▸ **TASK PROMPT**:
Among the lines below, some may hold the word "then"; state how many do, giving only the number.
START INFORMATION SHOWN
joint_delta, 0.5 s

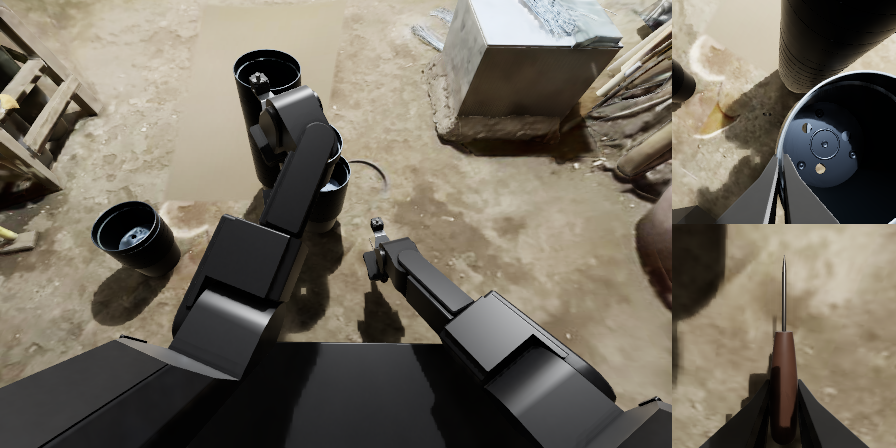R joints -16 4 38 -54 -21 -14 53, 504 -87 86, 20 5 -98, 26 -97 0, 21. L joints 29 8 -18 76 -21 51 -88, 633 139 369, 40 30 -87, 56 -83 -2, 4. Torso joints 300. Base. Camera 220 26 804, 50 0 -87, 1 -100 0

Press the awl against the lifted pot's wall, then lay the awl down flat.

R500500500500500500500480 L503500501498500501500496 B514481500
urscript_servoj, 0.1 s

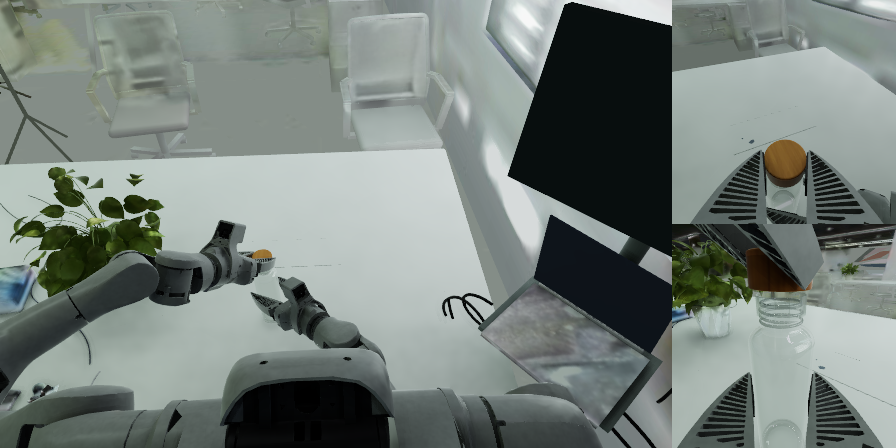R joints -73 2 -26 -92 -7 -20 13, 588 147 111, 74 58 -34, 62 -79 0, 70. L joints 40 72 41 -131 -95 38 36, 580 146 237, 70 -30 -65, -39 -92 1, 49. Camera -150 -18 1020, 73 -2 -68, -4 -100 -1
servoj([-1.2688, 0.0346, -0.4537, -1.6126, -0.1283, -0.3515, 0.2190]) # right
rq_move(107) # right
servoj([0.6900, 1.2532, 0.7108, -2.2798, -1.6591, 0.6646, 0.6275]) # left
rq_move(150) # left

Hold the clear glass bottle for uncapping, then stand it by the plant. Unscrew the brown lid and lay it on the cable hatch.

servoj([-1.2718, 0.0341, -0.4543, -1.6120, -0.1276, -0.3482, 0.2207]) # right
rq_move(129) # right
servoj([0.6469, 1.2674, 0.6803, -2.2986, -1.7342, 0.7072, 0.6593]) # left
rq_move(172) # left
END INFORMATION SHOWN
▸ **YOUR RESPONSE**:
2